Creationist Paleontologists Discover Dinosaur Saddle
Mud Flaps, Arizona, March 29, 2006 -- A team of creationist paleontologists from the Discovery Institute's main field research arm announced today that they had discovered the remains of a large manmade object confirmed to be an ancient dinosaur saddle.
The Discovery Institute's discovery was discovered in the remote Dusty Rivers area of southwestern Arizona. A spokesman for the paleontological team said that the dinosaur saddle provides irrefutable proof that man and dinosaurs lived simultaneously, as predicted by most creationist or "intelligent design" doctrines.
"I can't tell you how thrilled we all were to stumble upon this groundbreaking historical find," said Dr. K. Firth Booble, leader of the expedition. "We knew there had to be some evidence for man-dinosaur concurrence buried somewhere around here, but didn't think we'd discover it so quickly."
Dr. Booble, who received his doctorate in paleontology from the respected Holy Patriot!™ Bible University and Correspondence College of Claptrappe, Oklahoma, had embarked on the search, funded by a $2 million Discovery Institute grant, expecting to remain in the field for at least two years. The dinosaur saddle was unearthed a mere two weeks after the expedition's launch.
"We were going on the assumption that evidence of man's domestication of certain dinosaurs would have called for large fences, supports for the dinosaur corrals, so that's what we started looking for," said Dr. Booble. "We found a number of poles buried in several feet of sand almost immediately with the help of infrared satellite photos of the area. Then we just started digging, and boom, there it was."
The stunning find, a large saddle Dr. Booble believes would have been used by early man in riding "a Velociraptor, or a small Stegosaurus" is in relatively good condition considering its age, which Dr. Booble estimates to be "between 6,000 and 6,500 years".
"We haven't yet found any human remains in the area, but that's merely a question of time," said Dr. Booble.
According to Dr. Booble and the Discovery Institute, a conservative think-tank based in Seattle with affiliates operating at 1600 Pennsylvania Avenue, Washington, D.C., dinosaurs were expelled from the Garden of Eden for excessive flatulence and "unruly behavior" at about the same time that Adam and Eve were forced to leave as a penalty for a serpent-related "apple conspiracy". Those descendants of Adam who were not captured and eaten by some of the larger carnivores are assumed to have domesticated the less spiky and more manageable species for livestock, along with cows, chickens, goats and pigs.
"Based on the shape of the saddle, and this wedge that would slot neatly around the upper spikes of the back, I'm quite confident the saddle was intended to be worn by a Stegosaurus," said Dr. Booble. "Stegosaurus would have proven very useful to early man as a feed animal, and could also have been ridden whenever early horses, who were quite fleet of hoof, could not be captured."

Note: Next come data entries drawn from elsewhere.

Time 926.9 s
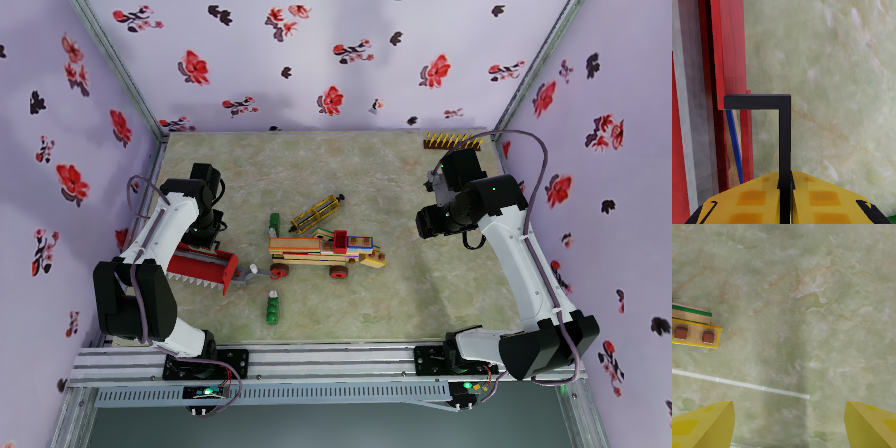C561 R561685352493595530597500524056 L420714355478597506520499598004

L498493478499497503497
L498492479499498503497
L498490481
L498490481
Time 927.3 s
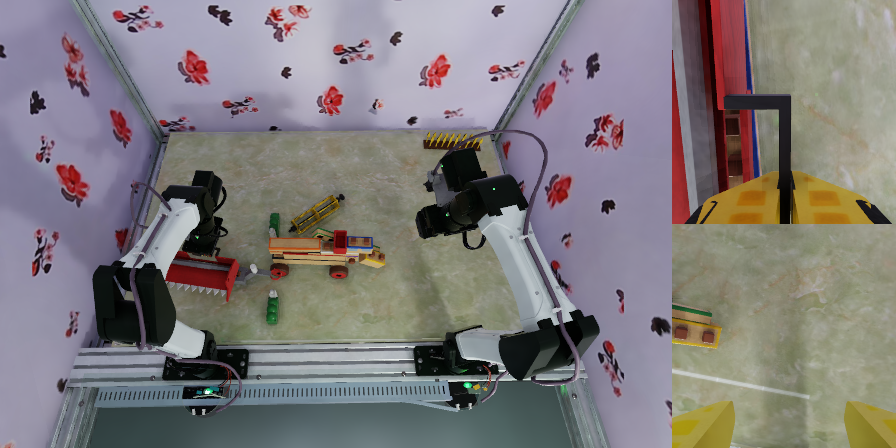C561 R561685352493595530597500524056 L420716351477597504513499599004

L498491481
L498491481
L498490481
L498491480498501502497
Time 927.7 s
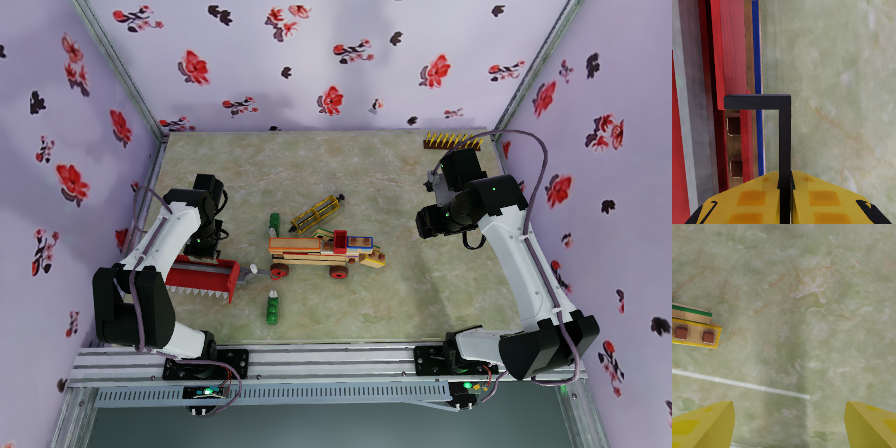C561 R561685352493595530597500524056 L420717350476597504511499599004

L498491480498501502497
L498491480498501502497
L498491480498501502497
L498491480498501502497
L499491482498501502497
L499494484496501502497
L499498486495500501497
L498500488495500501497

Dr. Booble's colleague, Dr. D. Oxy Ribonucleic, offers an alternative view to Dr. Booble's interpretation.
"This saddle is far too narrow to fit across the sweeping shoulders of a Stegosaurus," said Dr. Ribonucleic. "It is far more likely that early man used it when riding the much faster and more versatile Velociraptor. Furthermore, we know Velociraptor was a vegetarian, as can be clearly deduced from its long rows of razor-sharp teeth, perfectly designed for tearing leaves from trees or rooting for truffles and other buried delicacies, and could therefore be domesticated at very low risk."
Drs. Booble and Ribonucleic hope to exhibit the dinosaur saddle at the prestigious Smithsonian Institution as soon as preliminary lab work and cleansing rites have been performed on the specimen.